陶磁器の色いろ
青編:ベースカラー(2)

update:2019/09/27

前回にひきつづき、陶磁器の「青」について。
青と言えば、青磁ですが、他にも有名なものについて、軽く列挙していきます。
 
◎青白磁
 
青白磁(せいはくじ)は、青磁との違いをよく聞かれることが多いのですが、別物です。つまり、青白磁は、「白磁の一種」で、青みを帯びた白磁だからです。白い磁器に無色の釉薬を掛け、還元焼成で焼いた白磁のうち、釉薬に青みが帯びたものを青白磁と呼びます。特に、素地に模様などを彫り込んだ場合、その溝に釉薬が厚くたまり、青くなったりした作例が多いです(現代の作家さんは、つるりとしたボディに釉薬のたまりを作って青白磁をつくる作例もたくさんありますが)。
 
白磁というのは、素地を精製する技術を上げてゆき、鉄分などをのぞくことで、焼成して黒っぽくなったり、青みが帯びたりしないようにして、「雪のような」白を目指したやきものです。したがって、その歴史は青磁よりかなり後になります。
 
◎瑠璃釉
 
青磁や青白磁とは異なる登場の仕方をしたのが、「瑠璃釉」によって、深い青地のやきものです。

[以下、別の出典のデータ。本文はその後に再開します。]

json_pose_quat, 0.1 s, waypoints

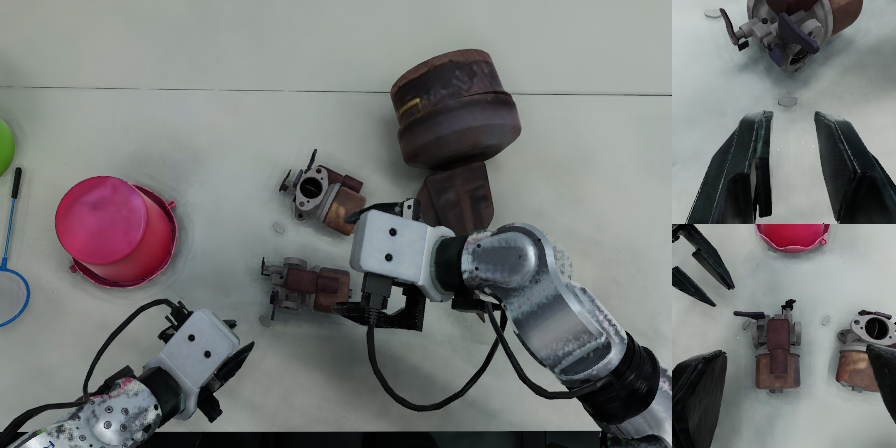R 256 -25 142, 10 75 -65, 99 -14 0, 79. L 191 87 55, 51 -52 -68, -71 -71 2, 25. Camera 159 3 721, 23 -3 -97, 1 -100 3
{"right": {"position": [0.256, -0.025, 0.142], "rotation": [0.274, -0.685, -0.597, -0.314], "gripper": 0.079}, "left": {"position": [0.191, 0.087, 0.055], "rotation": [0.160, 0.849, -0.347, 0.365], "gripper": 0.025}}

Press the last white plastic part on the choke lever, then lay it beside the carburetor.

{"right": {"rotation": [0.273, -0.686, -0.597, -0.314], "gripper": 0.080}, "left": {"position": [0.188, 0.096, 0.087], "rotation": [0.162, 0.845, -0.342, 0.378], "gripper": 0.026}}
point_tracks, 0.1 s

この青は、コバルト顔料(酸化コバルト)を入れた釉薬で出したもの。こう書くと近現代のものと勘違いされるかもしれませんが、瑠璃釉に用いられたコバルト顔料は、中国の元や明の時代には、交易によってイスラム圏産のものが入って来ており、中国産のコバルト系顔料である呉須の青とは、異なる発色をしています。
…コバルト顔料の青については、次項の染付の話で、書きます。
 
瑠璃釉に白い紋様を浮き出した作例は、元や明時代にさかんに作られ、日本でも江戸時代の伊万里で作られています。
 
◎セーヴルとリモージュのブルー
 
深い瑠璃色の釉薬といえば、西洋陶磁器が好きな方なら、明の磁器より先に思い浮かべるものがあるかもしれません。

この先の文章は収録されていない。